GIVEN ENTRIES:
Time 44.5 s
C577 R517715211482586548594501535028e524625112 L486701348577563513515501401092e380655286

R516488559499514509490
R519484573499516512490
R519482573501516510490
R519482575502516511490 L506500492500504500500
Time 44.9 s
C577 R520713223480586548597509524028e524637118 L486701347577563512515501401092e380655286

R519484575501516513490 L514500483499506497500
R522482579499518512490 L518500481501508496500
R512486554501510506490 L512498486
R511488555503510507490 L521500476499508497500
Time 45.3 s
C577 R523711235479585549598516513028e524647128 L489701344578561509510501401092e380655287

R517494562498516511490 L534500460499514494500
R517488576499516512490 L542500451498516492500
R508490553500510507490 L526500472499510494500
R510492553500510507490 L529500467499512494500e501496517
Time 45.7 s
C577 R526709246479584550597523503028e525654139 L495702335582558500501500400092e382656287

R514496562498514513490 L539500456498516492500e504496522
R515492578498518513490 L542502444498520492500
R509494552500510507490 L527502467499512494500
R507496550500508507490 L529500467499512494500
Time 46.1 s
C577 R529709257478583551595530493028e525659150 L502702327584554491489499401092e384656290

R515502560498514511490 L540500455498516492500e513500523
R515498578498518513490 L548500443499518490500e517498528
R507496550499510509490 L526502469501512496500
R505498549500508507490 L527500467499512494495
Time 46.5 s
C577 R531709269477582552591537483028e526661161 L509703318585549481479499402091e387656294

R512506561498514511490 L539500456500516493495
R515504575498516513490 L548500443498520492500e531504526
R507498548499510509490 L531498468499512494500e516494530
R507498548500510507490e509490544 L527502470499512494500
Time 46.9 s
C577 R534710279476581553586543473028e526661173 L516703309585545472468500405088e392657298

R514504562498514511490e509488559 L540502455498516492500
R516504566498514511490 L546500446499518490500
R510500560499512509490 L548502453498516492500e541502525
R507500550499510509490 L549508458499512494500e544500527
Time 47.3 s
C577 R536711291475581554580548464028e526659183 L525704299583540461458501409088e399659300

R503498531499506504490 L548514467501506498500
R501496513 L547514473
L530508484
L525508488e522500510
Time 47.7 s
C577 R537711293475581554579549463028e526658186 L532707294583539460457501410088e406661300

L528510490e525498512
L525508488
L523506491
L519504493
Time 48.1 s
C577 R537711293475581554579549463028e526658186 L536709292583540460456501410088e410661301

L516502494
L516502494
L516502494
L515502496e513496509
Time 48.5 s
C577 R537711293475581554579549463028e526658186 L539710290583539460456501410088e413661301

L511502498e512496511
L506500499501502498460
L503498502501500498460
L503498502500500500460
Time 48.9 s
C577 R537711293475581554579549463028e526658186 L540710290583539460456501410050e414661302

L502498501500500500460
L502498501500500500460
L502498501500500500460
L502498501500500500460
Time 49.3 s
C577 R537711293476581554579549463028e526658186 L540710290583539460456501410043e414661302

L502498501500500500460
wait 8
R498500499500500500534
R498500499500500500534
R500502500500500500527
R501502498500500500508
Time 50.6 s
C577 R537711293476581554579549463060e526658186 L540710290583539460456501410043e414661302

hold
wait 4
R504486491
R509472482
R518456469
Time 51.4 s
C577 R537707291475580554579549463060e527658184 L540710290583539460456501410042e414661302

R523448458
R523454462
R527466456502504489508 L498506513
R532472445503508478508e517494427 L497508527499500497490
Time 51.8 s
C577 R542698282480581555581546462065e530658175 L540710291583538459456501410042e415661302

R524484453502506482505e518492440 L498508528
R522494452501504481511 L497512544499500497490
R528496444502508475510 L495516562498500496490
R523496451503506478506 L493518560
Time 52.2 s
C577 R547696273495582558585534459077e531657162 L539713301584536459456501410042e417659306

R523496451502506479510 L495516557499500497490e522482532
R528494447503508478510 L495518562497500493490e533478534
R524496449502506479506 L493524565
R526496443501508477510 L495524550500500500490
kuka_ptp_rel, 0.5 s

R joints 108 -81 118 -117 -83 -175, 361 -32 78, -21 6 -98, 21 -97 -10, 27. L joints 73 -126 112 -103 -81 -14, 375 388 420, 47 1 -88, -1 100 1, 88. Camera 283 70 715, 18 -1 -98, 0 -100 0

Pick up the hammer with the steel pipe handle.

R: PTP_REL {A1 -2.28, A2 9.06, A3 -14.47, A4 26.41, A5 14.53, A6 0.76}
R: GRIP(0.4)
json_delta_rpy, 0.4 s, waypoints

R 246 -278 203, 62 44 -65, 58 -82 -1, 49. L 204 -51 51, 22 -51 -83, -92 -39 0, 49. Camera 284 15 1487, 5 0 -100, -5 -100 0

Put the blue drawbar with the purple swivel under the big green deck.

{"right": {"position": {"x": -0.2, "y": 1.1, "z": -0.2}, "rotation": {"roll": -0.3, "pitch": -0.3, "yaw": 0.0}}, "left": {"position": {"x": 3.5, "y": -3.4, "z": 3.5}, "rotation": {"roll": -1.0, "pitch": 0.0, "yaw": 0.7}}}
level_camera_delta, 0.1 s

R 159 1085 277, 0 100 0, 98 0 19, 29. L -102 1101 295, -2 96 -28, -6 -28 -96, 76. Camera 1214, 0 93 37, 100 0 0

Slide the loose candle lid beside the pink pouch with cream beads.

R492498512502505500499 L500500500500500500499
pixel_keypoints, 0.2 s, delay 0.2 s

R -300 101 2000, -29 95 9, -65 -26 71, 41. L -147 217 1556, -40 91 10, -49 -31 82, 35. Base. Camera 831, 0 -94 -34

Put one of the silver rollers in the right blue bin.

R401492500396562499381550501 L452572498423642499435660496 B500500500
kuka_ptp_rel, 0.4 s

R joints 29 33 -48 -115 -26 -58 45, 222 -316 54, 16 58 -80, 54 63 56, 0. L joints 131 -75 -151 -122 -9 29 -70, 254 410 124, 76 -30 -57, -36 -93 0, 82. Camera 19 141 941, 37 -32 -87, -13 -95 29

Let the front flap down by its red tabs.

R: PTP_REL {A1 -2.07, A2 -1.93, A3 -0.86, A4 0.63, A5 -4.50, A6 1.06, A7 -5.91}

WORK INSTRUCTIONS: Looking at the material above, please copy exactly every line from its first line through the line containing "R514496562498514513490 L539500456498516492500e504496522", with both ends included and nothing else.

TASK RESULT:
Time 44.5 s
C577 R517715211482586548594501535028e524625112 L486701348577563513515501401092e380655286

R516488559499514509490
R519484573499516512490
R519482573501516510490
R519482575502516511490 L506500492500504500500
Time 44.9 s
C577 R520713223480586548597509524028e524637118 L486701347577563512515501401092e380655286

R519484575501516513490 L514500483499506497500
R522482579499518512490 L518500481501508496500
R512486554501510506490 L512498486
R511488555503510507490 L521500476499508497500
Time 45.3 s
C577 R523711235479585549598516513028e524647128 L489701344578561509510501401092e380655287

R517494562498516511490 L534500460499514494500
R517488576499516512490 L542500451498516492500
R508490553500510507490 L526500472499510494500
R510492553500510507490 L529500467499512494500e501496517
Time 45.7 s
C577 R526709246479584550597523503028e525654139 L495702335582558500501500400092e382656287

R514496562498514513490 L539500456498516492500e504496522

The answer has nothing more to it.